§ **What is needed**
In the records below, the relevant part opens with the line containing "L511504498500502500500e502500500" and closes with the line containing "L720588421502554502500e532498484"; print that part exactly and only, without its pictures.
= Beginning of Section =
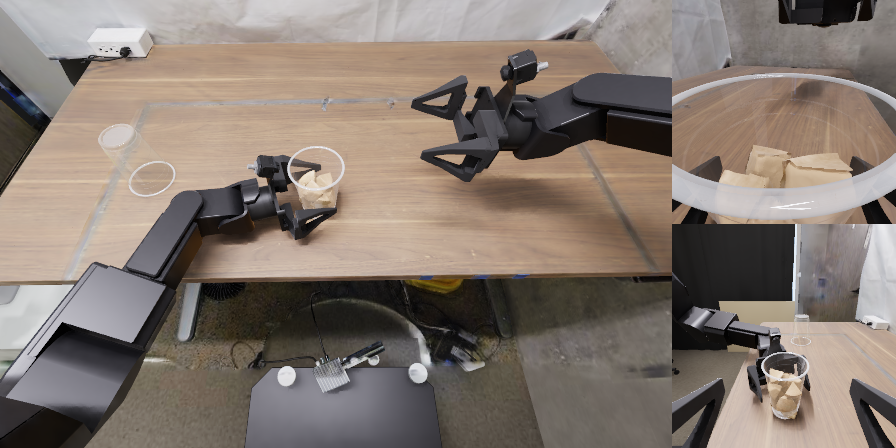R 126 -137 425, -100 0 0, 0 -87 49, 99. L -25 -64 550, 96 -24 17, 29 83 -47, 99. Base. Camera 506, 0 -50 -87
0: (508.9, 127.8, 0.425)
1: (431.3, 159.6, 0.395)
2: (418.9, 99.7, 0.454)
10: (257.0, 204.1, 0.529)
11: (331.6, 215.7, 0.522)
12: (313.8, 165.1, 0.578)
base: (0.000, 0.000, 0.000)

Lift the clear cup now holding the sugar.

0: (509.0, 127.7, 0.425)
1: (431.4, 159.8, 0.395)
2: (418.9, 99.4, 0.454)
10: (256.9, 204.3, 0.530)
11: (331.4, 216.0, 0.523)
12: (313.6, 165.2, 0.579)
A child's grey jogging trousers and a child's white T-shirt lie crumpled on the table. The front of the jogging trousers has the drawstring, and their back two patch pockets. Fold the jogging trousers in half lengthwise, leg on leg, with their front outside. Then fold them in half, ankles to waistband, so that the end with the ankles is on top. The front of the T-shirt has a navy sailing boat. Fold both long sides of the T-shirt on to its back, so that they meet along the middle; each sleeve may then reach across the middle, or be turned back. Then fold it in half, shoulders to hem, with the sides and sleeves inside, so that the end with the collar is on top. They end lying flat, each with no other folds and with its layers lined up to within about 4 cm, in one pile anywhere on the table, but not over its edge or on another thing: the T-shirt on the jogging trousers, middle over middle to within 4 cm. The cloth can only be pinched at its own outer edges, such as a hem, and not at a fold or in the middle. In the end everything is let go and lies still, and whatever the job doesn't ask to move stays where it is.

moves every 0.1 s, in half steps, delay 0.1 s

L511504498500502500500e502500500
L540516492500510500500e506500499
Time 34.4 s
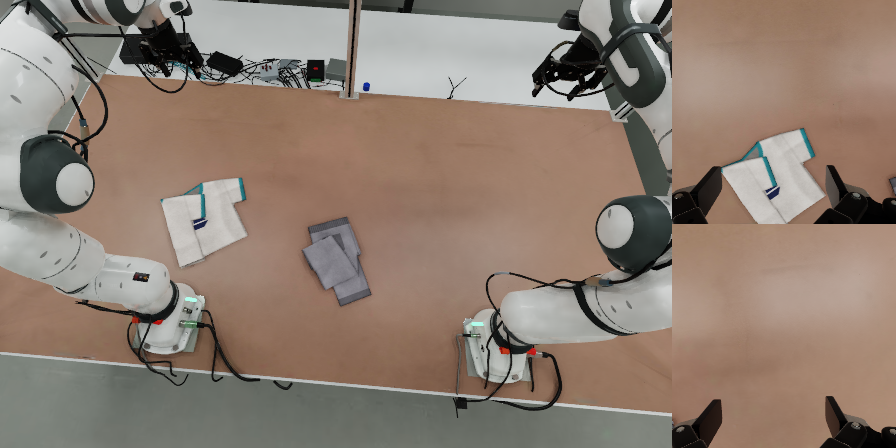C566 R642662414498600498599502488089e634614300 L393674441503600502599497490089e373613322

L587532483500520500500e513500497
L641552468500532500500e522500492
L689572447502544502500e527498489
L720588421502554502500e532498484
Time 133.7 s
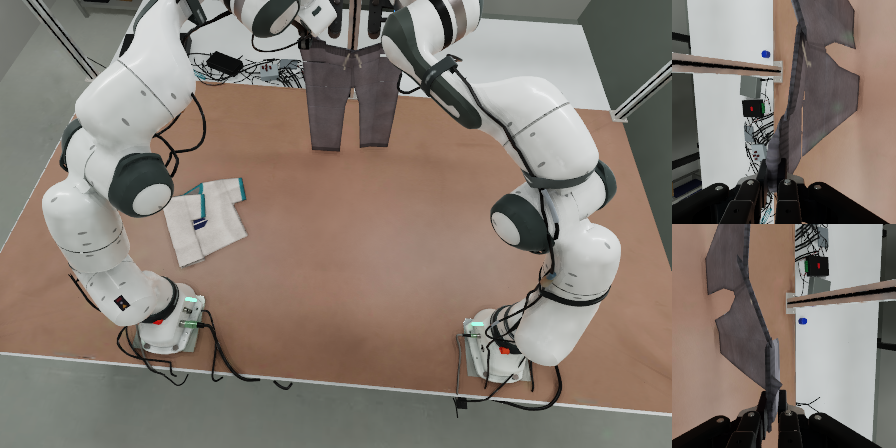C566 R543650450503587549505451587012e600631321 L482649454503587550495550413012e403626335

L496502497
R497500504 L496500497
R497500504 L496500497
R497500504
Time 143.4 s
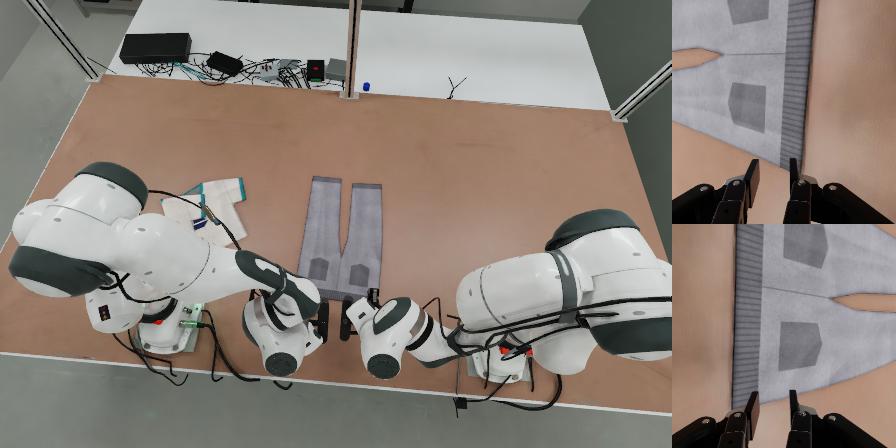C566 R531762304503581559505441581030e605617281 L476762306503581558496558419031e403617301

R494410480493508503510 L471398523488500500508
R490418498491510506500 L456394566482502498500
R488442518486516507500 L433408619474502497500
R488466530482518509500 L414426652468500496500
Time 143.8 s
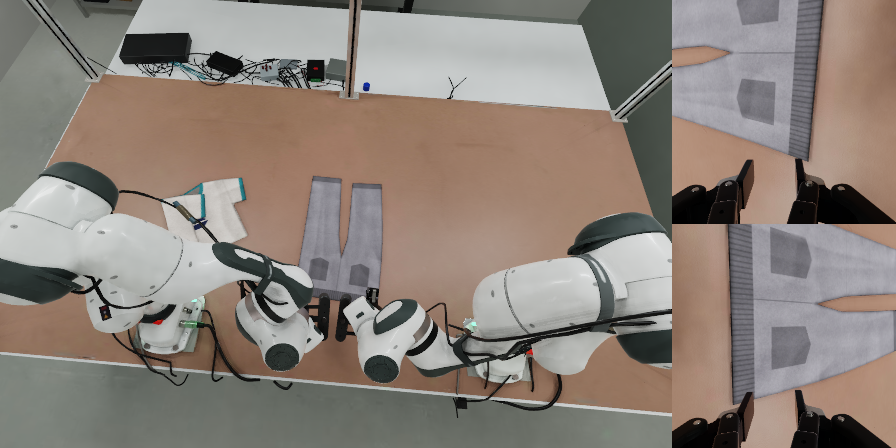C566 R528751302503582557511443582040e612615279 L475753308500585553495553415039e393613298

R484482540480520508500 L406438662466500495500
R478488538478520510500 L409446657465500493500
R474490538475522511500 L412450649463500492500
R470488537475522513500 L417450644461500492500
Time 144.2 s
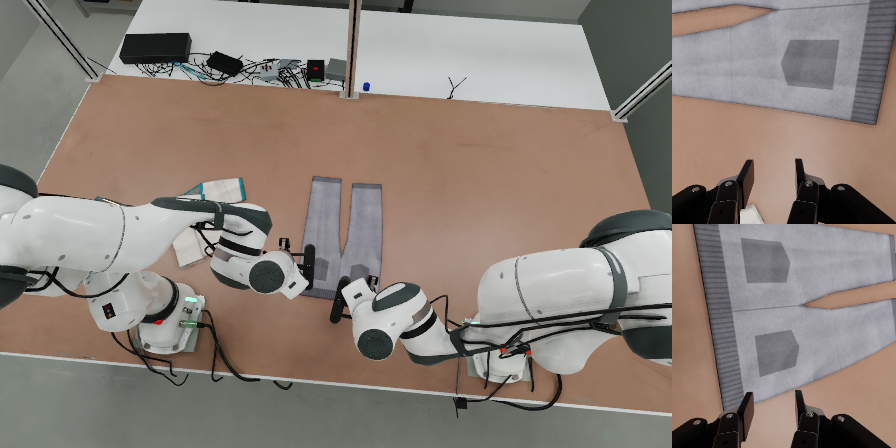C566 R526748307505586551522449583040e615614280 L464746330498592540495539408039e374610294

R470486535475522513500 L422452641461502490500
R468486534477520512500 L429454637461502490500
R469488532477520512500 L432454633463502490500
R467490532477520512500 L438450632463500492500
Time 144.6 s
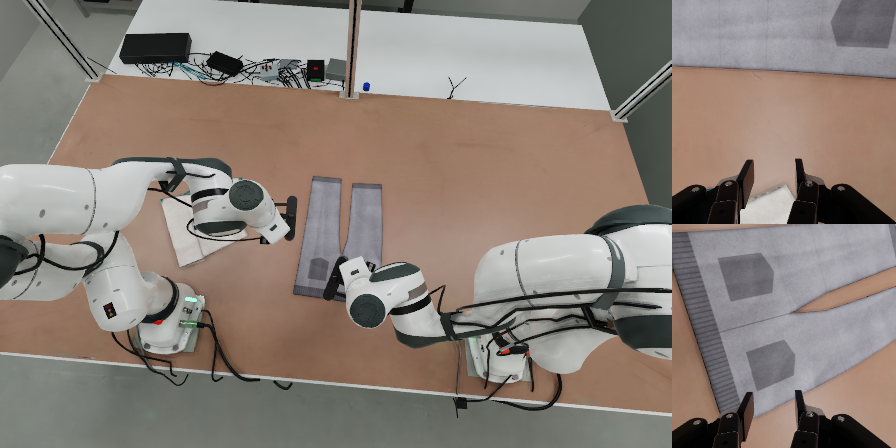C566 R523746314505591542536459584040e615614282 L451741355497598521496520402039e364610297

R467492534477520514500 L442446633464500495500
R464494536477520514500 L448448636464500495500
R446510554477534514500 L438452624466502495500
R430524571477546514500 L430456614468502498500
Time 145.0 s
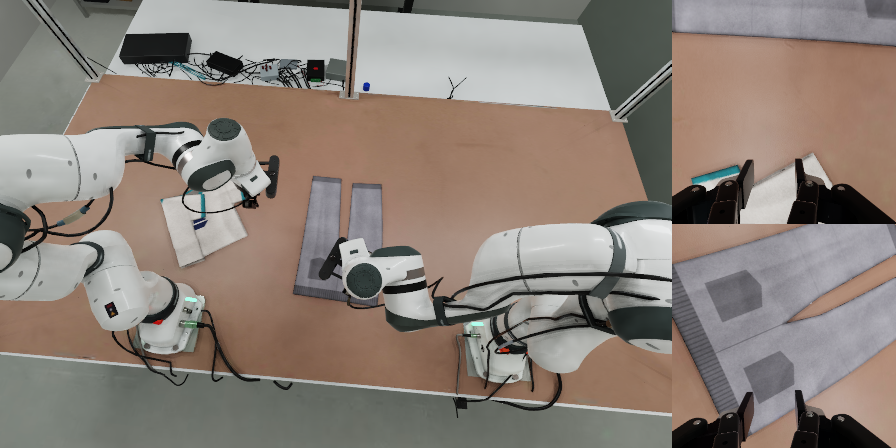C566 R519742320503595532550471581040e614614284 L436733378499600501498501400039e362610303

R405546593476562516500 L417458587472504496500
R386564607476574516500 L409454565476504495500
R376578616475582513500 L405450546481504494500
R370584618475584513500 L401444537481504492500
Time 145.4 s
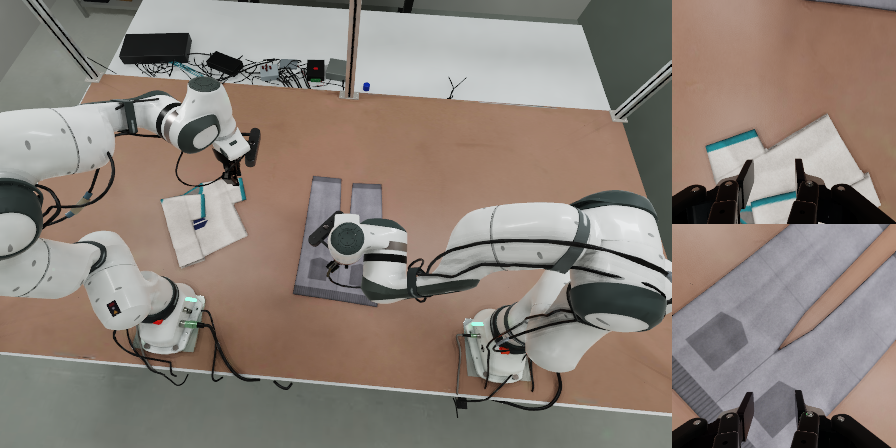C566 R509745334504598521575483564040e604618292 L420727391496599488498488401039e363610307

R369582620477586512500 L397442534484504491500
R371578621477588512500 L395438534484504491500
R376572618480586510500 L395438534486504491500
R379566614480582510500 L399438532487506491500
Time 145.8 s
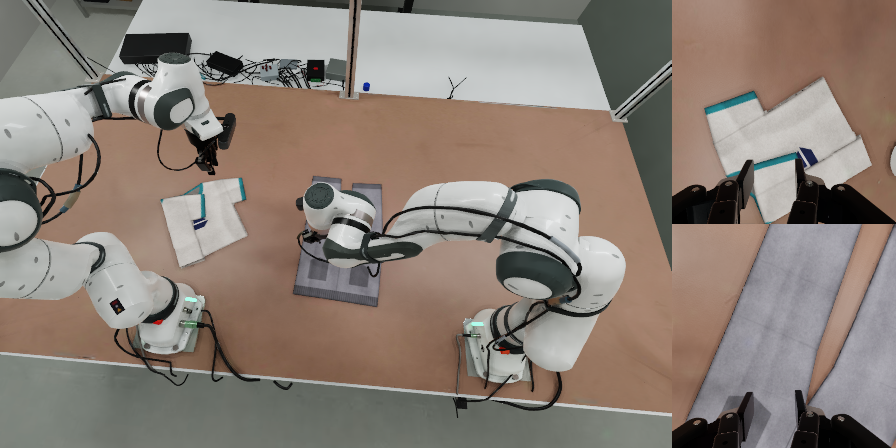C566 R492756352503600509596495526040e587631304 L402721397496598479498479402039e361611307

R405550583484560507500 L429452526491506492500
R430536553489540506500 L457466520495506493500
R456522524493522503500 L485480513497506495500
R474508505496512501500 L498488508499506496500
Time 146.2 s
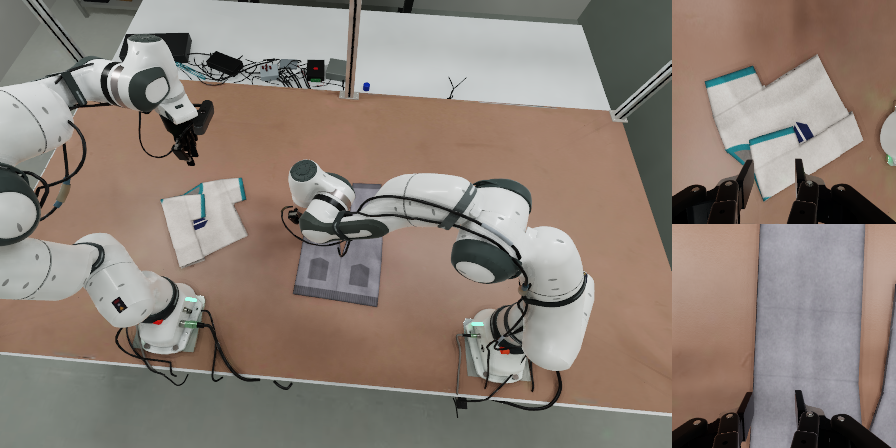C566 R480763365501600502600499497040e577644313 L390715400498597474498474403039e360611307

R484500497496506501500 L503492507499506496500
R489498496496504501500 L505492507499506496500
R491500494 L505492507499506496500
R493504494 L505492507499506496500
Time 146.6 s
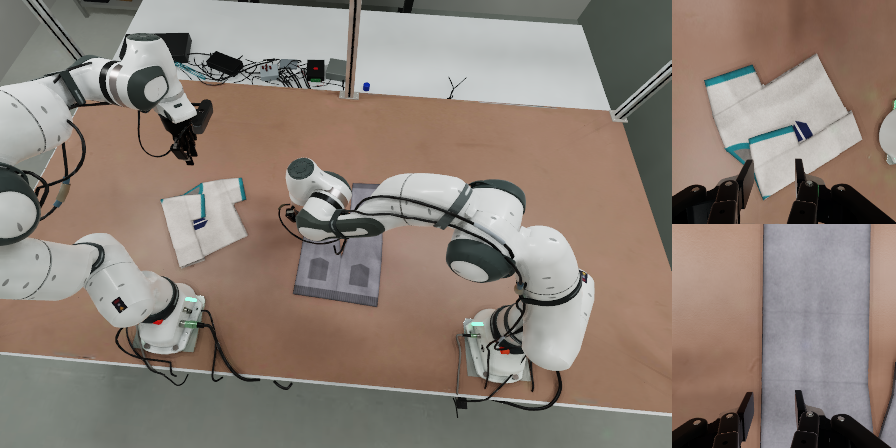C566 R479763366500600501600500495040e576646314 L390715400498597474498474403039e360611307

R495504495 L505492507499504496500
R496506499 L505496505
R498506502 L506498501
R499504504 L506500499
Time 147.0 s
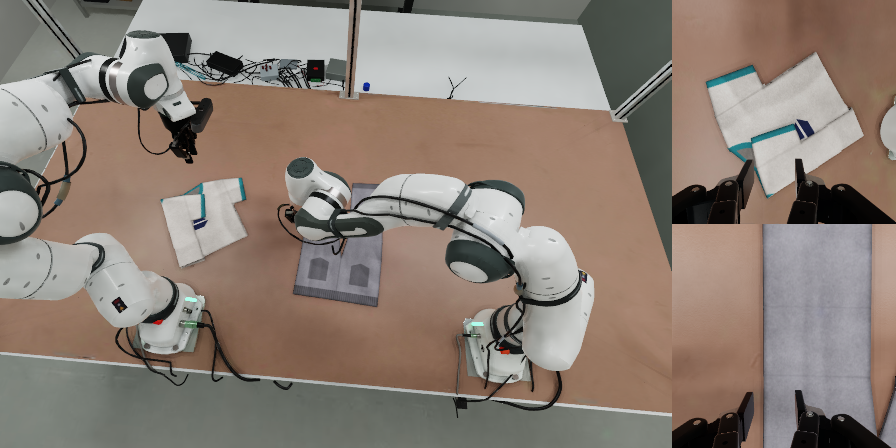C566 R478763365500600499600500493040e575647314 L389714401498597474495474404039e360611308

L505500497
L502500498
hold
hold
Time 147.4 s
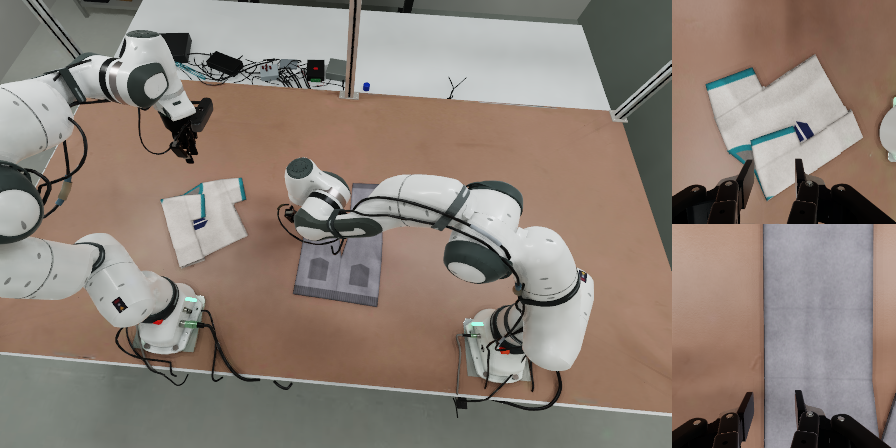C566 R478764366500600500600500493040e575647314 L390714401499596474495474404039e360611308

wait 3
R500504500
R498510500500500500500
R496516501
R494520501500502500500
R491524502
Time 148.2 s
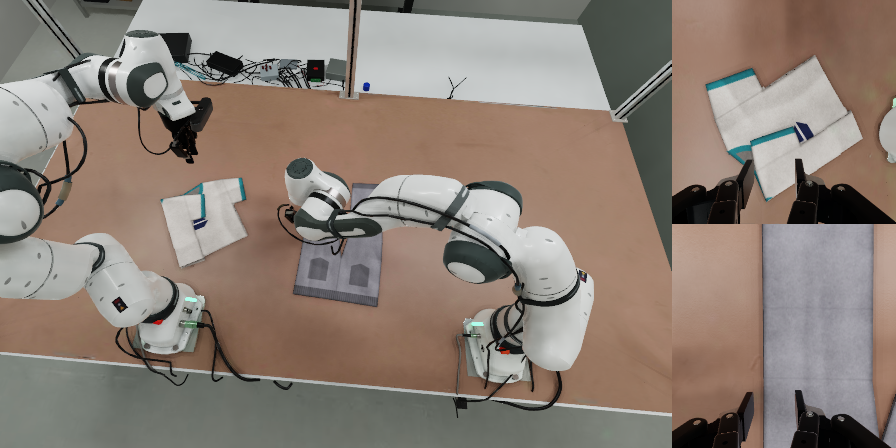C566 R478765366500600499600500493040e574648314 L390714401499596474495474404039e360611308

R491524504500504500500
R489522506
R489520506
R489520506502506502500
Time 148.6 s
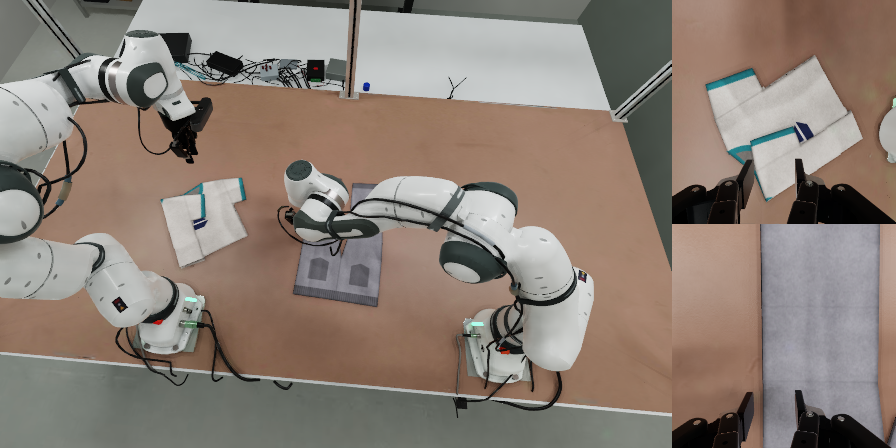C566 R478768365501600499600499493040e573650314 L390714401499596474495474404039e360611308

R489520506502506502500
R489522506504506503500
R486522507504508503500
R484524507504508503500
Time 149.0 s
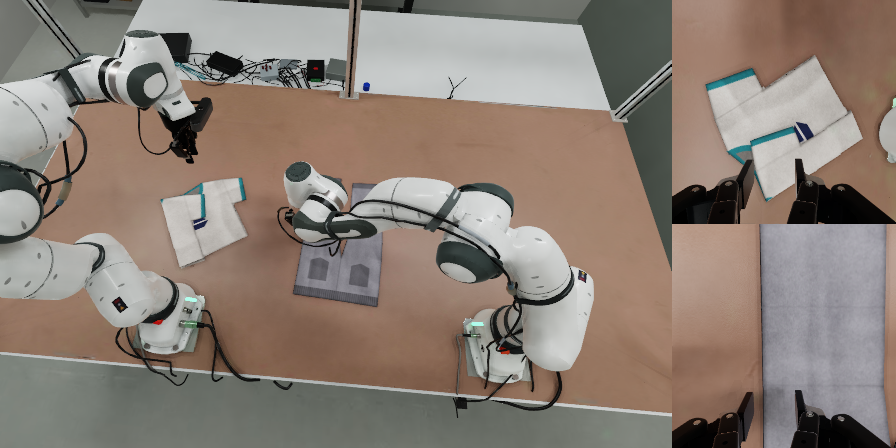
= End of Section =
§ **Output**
L511504498500502500500e502500500
L540516492500510500500e506500499
Time 34.4 s
C566 R642662414498600498599502488089e634614300 L393674441503600502599497490089e373613322

L587532483500520500500e513500497
L641552468500532500500e522500492
L689572447502544502500e527498489
L720588421502554502500e532498484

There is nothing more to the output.